Horse Brass
Details
Categories |
51 Voices, Wagon Walk |
Theme(s) |
Animals, Collecting, Farming and agriculture |
Collection | Festival of Britain, 1951 |
Date | 1951 |
Object number | MERL 2011/8/3 |
- Description
Armac Brassworks, Festival of Britain horse brass, 1951
This horse brass is in the shape of the Festival of Britain logo designed by Abram Games. It was one of many popular items sold to commemorate the event, from tea caddy spoons to teapots, badges to biscuit tins. Brasses like this were originally made to adorn harness worn by heavy horses in agricultural and industrial contexts. In the context of the Festival, such mementoes provided visitors with a slice of Britain’s past. In reminding audiences of the interwar dependence on draught power, these objects also served to highlight the progress shown by the state of the art and tractor-based farm machinery on display.
Horse brasses also help tell different stories of change. The use of horse brasses as decorations for harness became common from the mid-nineteenth century onwards. The upscaled manufacture of brasses by larger foundries marked the impact of industrialisation. Some of their products were adorned with references to royalty, serving to reinforce social hierarchy. Other images such as moons and stars were thought by some to represent ‘survivals’ of superstitious symbols used by earlier generations or by migrant communities to protect animals against harm.

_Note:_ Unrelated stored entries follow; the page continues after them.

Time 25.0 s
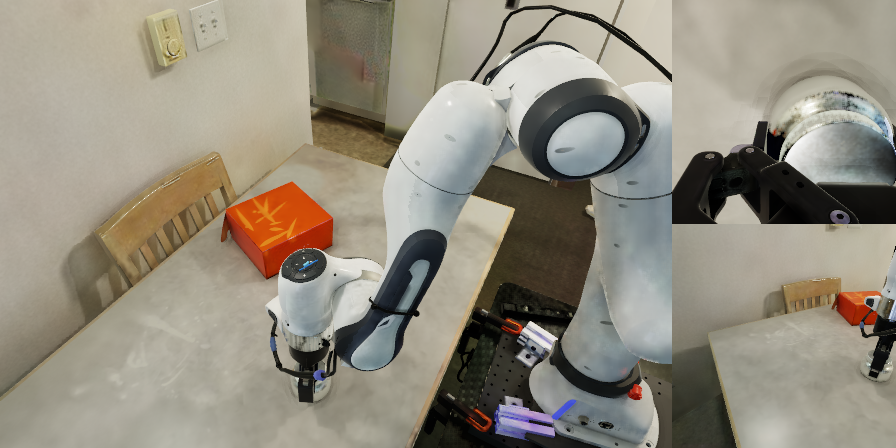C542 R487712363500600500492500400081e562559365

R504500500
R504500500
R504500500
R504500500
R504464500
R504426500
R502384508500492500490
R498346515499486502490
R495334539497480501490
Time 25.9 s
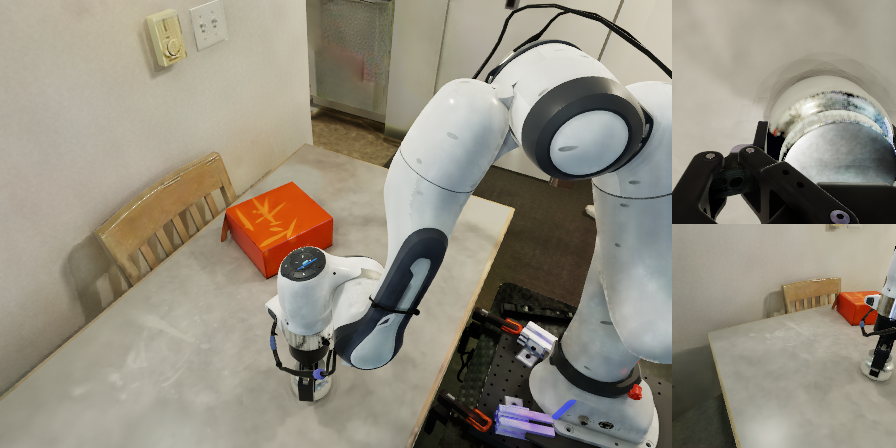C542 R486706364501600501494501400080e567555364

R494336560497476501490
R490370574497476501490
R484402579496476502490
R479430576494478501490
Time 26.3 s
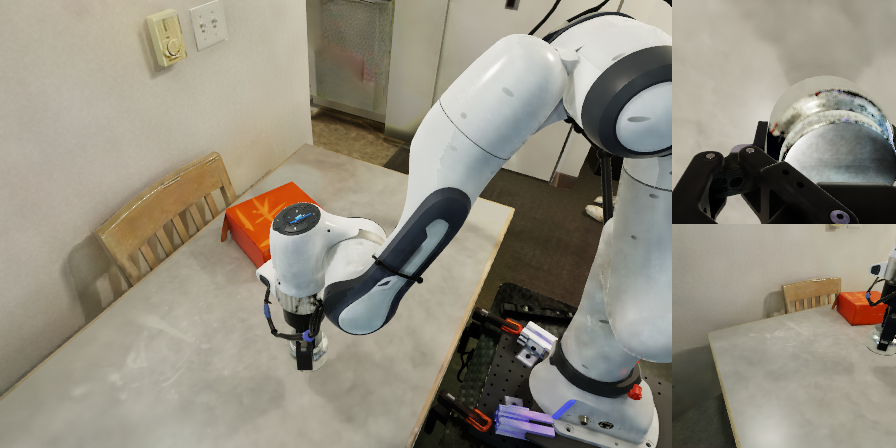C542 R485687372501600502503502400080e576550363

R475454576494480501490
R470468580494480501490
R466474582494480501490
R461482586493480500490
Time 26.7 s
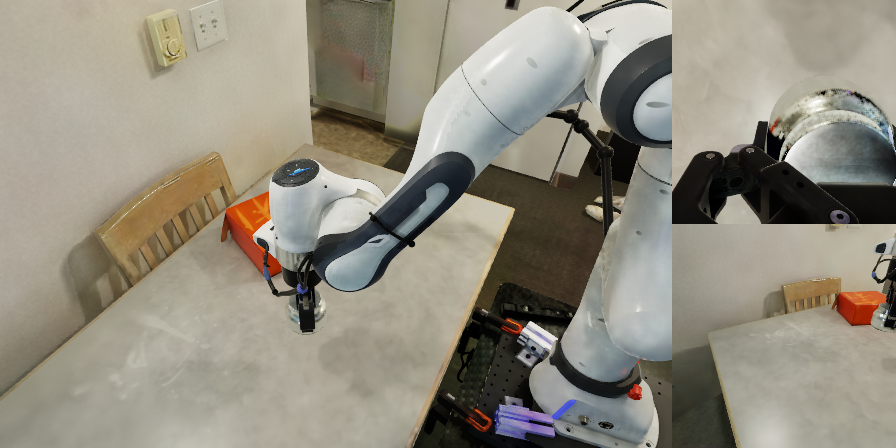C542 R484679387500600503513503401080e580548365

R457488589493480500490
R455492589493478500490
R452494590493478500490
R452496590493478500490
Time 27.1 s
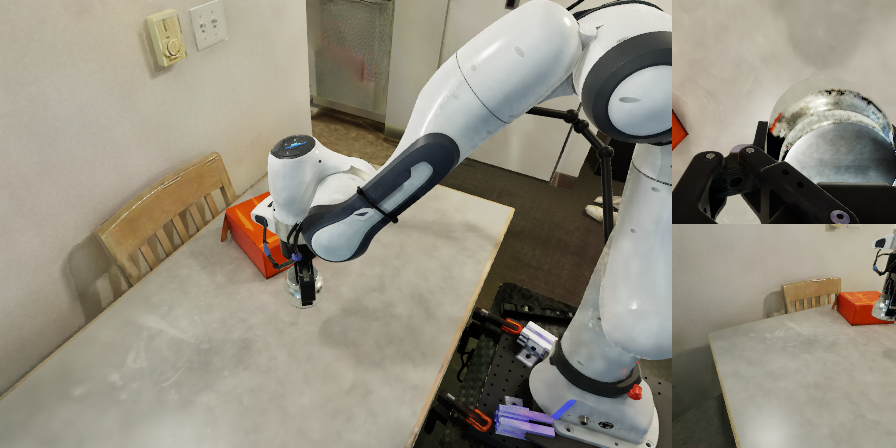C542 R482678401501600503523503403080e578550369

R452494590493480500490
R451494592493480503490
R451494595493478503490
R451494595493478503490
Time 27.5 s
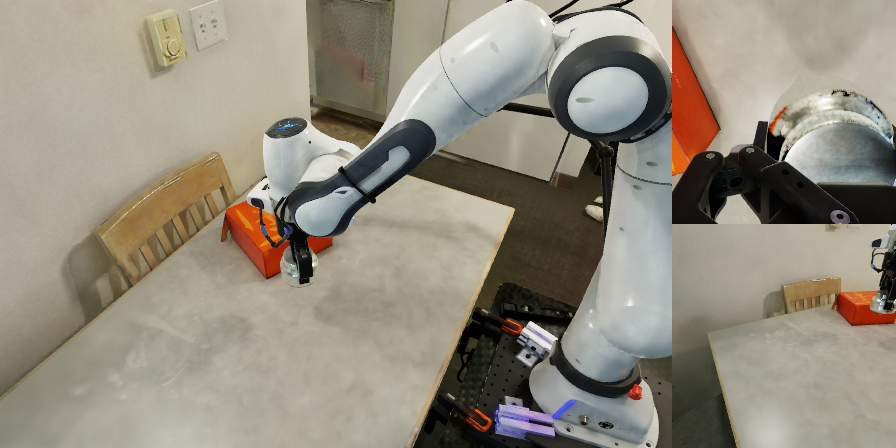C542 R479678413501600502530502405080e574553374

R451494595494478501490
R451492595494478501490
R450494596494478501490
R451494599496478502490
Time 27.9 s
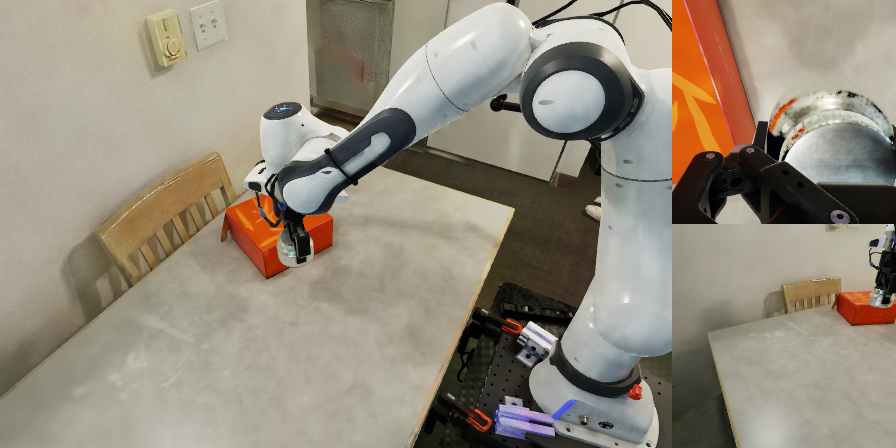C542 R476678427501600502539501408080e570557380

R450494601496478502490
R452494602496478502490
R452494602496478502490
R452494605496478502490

These popular objects now adorn country pub interiors, are synonymous with a particular nostalgic and romantic sense of our rural past, and have largely transformed from horse decorations into popular collectibles. Indeed, this particular brass was purchased for the Museum at the dispersal sale of a significant private collection of rural objects. This echoes the origins of The MERL collection itself where the majority of acquisitions in 1951 stemmed from two large private collections, one from rural writer H. J. Massingham and the other having belonged to the late Sister Lavinia Smith.